On October 31, 2018, the Reporters Committee for Freedom of the Press filed an application to unseal court documents that could shed light on how the U.S. government used various law enforcement tools in connection with the leak investigation and prosecution of Terry Albury. The application seeks, among other things, materials related to any search warrants or court orders that the government might have sought and used to investigate and capture Albury’s communications with a member of the media.
Albury, a former FBI special agent in the Minneapolis field office, is the second person in this administration to be charged and prosecuted under the Espionage Act for sharing classified information with a journalist. On October 18, 2018, he was sentenced to four years of imprisonment, the second longest sentence imposed by a federal court in a media leak case after Reality Winner’s 63 months. Winner was the first person to be sentenced under the Espionage Act since President Trump took office.
Last April, Albury pled guilty to two Espionage Act charges for unlawfully retaining and leaking to the press information concerning FBI’s policies on recruiting informants and surveilling individuals suspected of terrorism threats in the Somali community in Minneapolis. Albury’s attorneys argued that Albury, as an African-American of East African descent, and the only black field agent in Minnesota, was driven by “conscientious commitment to long-term national security and addressing the well-documented systematic biases within the FBI.” An amicus brief filed by 17 First Amendment legal scholars supported this argument, urging the court to consider, in sentencing Albury, the nature and circumstances of the disclosure, its public value, and the potential impact of the punishment on First Amendment interests. Judge Wilhelmina Wright found the argument unpersuasive, criticizing Albury’s actions as “a fool’s errands” and “a misguided understanding of honor” that harmed national security.
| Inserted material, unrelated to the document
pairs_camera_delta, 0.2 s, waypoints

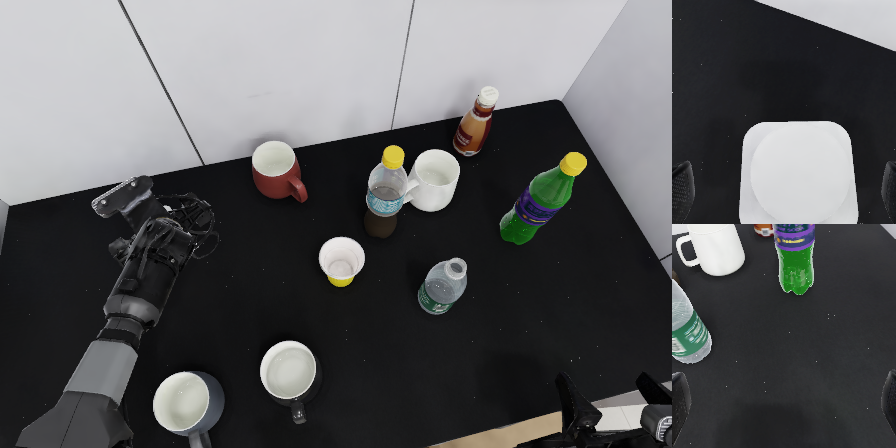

Since the American Revolution, the American public has relied on the publication of secret information by the press in fighting public corruption and keeping the government and public officials accountable. The history of leak cases reflects this very point: until about a decade ago, it was exceedingly rare for a reporter’s source to be treated like a spy and prosecuted under the Espionage Act. Sentences as severe as Albury’s and Winner’s were virtually unheard of.
In the amicus brief filed prior to Albury’s sentencing, the Reporters Committee made these points. Even among the fourteen cases other than Albury’s that have been brought since 2009, most of them resulted in prison sentences significantly less than what Albury faced under the sentencing guidelines. Indeed, high-ranking officials such as David Petraeus and James Cartwright received sentences of probation and a pardon, respectively.
The amicus brief also urged the district court to consider the fact that the sentencing guidelines do not appropriately capture cases like Albury’s — there was only one case involving disclosure of information to the media at the time of its formulation in 1987.
In recent years, we have seen an increased reliance on the Espionage Act to prosecute and hand down progressively harsh sentences to individuals who disclose secret government information to the media. This is an alarming trend as it will inevitably chill the flow of information in the public interest and threaten this independent and robust check on our democracy.